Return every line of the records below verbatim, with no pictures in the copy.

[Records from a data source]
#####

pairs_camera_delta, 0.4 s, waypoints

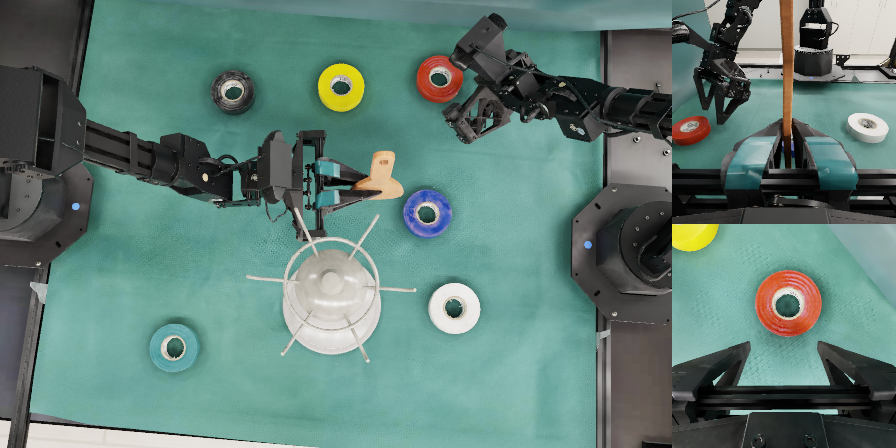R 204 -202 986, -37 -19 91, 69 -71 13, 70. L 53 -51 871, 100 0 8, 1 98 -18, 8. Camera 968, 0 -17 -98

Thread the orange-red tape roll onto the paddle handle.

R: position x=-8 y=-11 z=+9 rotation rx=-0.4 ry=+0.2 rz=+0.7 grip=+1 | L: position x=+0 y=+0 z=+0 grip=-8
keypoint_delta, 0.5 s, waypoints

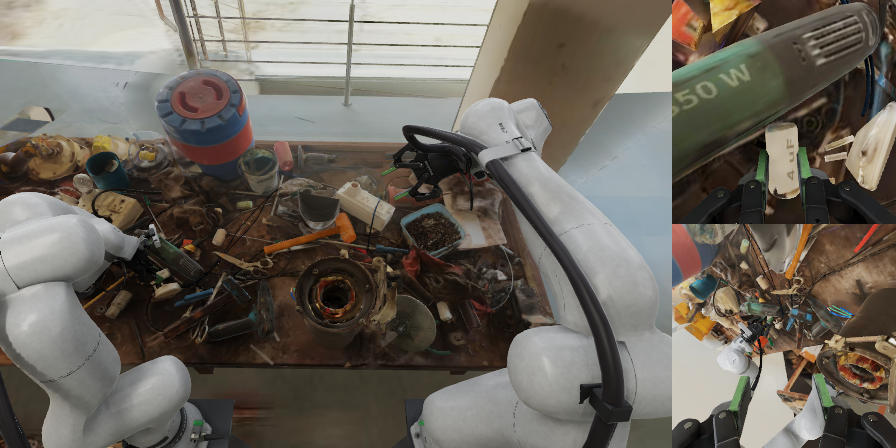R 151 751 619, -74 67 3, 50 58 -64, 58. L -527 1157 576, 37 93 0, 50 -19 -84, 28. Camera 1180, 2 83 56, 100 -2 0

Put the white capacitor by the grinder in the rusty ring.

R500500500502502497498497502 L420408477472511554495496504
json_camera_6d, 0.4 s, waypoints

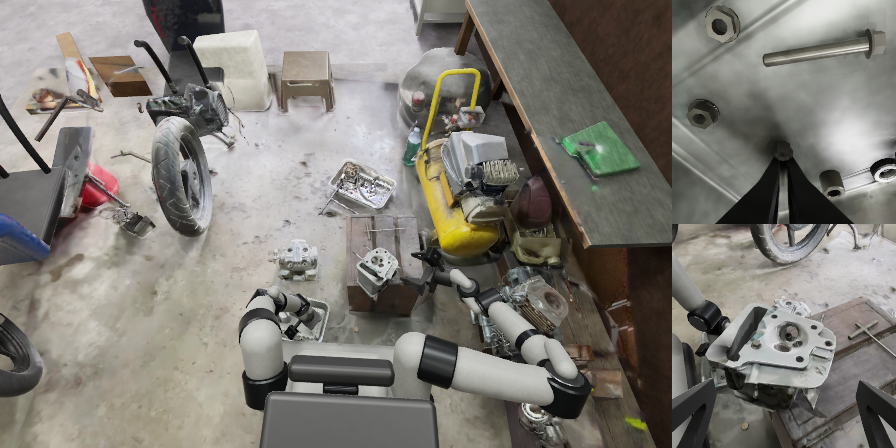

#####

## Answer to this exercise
pairs_camera_delta, 0.4 s, waypoints

R 204 -202 986, -37 -19 91, 69 -71 13, 70. L 53 -51 871, 100 0 8, 1 98 -18, 8. Camera 968, 0 -17 -98

Thread the orange-red tape roll onto the paddle handle.

R: position x=-8 y=-11 z=+9 rotation rx=-0.4 ry=+0.2 rz=+0.7 grip=+1 | L: position x=+0 y=+0 z=+0 grip=-8
keypoint_delta, 0.5 s, waypoints

R 151 751 619, -74 67 3, 50 58 -64, 58. L -527 1157 576, 37 93 0, 50 -19 -84, 28. Camera 1180, 2 83 56, 100 -2 0

Put the white capacitor by the grinder in the rusty ring.

R500500500502502497498497502 L420408477472511554495496504
json_camera_6d, 0.4 s, waypoints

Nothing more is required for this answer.